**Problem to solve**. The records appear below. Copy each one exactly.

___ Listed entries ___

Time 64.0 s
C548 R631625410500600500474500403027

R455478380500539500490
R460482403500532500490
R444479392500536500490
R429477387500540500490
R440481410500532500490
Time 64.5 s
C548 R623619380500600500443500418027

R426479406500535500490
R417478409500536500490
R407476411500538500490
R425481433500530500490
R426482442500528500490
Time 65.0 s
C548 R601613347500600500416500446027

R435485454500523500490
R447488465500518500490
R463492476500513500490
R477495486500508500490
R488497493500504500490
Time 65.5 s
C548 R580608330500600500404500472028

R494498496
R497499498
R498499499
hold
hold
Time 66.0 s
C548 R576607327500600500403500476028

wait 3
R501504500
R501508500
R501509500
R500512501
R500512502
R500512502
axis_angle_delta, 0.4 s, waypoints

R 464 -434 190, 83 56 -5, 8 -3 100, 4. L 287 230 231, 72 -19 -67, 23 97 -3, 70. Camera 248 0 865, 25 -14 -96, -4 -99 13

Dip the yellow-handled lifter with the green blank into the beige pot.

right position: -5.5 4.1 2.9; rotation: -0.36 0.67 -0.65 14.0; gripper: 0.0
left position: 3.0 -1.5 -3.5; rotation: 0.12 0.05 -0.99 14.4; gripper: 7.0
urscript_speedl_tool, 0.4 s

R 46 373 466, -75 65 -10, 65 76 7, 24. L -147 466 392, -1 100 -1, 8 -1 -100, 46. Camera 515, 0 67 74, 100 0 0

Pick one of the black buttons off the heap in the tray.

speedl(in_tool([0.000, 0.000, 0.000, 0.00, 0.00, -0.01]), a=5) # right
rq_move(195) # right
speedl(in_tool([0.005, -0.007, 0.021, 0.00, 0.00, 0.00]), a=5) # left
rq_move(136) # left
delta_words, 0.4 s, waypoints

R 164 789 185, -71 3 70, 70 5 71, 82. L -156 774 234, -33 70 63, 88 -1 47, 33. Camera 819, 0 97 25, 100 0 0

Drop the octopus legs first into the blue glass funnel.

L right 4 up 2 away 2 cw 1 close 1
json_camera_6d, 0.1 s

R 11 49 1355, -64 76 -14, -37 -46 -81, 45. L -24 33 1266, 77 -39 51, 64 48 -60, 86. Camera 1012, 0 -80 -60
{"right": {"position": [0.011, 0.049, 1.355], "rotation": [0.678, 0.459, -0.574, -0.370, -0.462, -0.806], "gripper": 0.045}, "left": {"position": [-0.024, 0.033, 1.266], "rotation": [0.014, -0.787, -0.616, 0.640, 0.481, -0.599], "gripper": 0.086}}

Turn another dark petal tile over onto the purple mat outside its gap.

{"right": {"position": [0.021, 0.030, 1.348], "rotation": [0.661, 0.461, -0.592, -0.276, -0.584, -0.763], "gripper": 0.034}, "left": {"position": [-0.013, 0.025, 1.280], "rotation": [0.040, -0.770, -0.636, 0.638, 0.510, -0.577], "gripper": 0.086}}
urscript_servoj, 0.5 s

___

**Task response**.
Time 64.0 s
C548 R631625410500600500474500403027

R455478380500539500490
R460482403500532500490
R444479392500536500490
R429477387500540500490
R440481410500532500490
Time 64.5 s
C548 R623619380500600500443500418027

R426479406500535500490
R417478409500536500490
R407476411500538500490
R425481433500530500490
R426482442500528500490
Time 65.0 s
C548 R601613347500600500416500446027

R435485454500523500490
R447488465500518500490
R463492476500513500490
R477495486500508500490
R488497493500504500490
Time 65.5 s
C548 R580608330500600500404500472028

R494498496
R497499498
R498499499
hold
hold
Time 66.0 s
C548 R576607327500600500403500476028

wait 3
R501504500
R501508500
R501509500
R500512501
R500512502
R500512502
axis_angle_delta, 0.4 s, waypoints

R 464 -434 190, 83 56 -5, 8 -3 100, 4. L 287 230 231, 72 -19 -67, 23 97 -3, 70. Camera 248 0 865, 25 -14 -96, -4 -99 13

Dip the yellow-handled lifter with the green blank into the beige pot.

right position: -5.5 4.1 2.9; rotation: -0.36 0.67 -0.65 14.0; gripper: 0.0
left position: 3.0 -1.5 -3.5; rotation: 0.12 0.05 -0.99 14.4; gripper: 7.0
urscript_speedl_tool, 0.4 s

R 46 373 466, -75 65 -10, 65 76 7, 24. L -147 466 392, -1 100 -1, 8 -1 -100, 46. Camera 515, 0 67 74, 100 0 0

Pick one of the black buttons off the heap in the tray.

speedl(in_tool([0.000, 0.000, 0.000, 0.00, 0.00, -0.01]), a=5) # right
rq_move(195) # right
speedl(in_tool([0.005, -0.007, 0.021, 0.00, 0.00, 0.00]), a=5) # left
rq_move(136) # left
delta_words, 0.4 s, waypoints

R 164 789 185, -71 3 70, 70 5 71, 82. L -156 774 234, -33 70 63, 88 -1 47, 33. Camera 819, 0 97 25, 100 0 0

Drop the octopus legs first into the blue glass funnel.

L right 4 up 2 away 2 cw 1 close 1
json_camera_6d, 0.1 s

R 11 49 1355, -64 76 -14, -37 -46 -81, 45. L -24 33 1266, 77 -39 51, 64 48 -60, 86. Camera 1012, 0 -80 -60
{"right": {"position": [0.011, 0.049, 1.355], "rotation": [0.678, 0.459, -0.574, -0.370, -0.462, -0.806], "gripper": 0.045}, "left": {"position": [-0.024, 0.033, 1.266], "rotation": [0.014, -0.787, -0.616, 0.640, 0.481, -0.599], "gripper": 0.086}}

Turn another dark petal tile over onto the purple mat outside its gap.

{"right": {"position": [0.021, 0.030, 1.348], "rotation": [0.661, 0.461, -0.592, -0.276, -0.584, -0.763], "gripper": 0.034}, "left": {"position": [-0.013, 0.025, 1.280], "rotation": [0.040, -0.770, -0.636, 0.638, 0.510, -0.577], "gripper": 0.086}}
urscript_servoj, 0.5 s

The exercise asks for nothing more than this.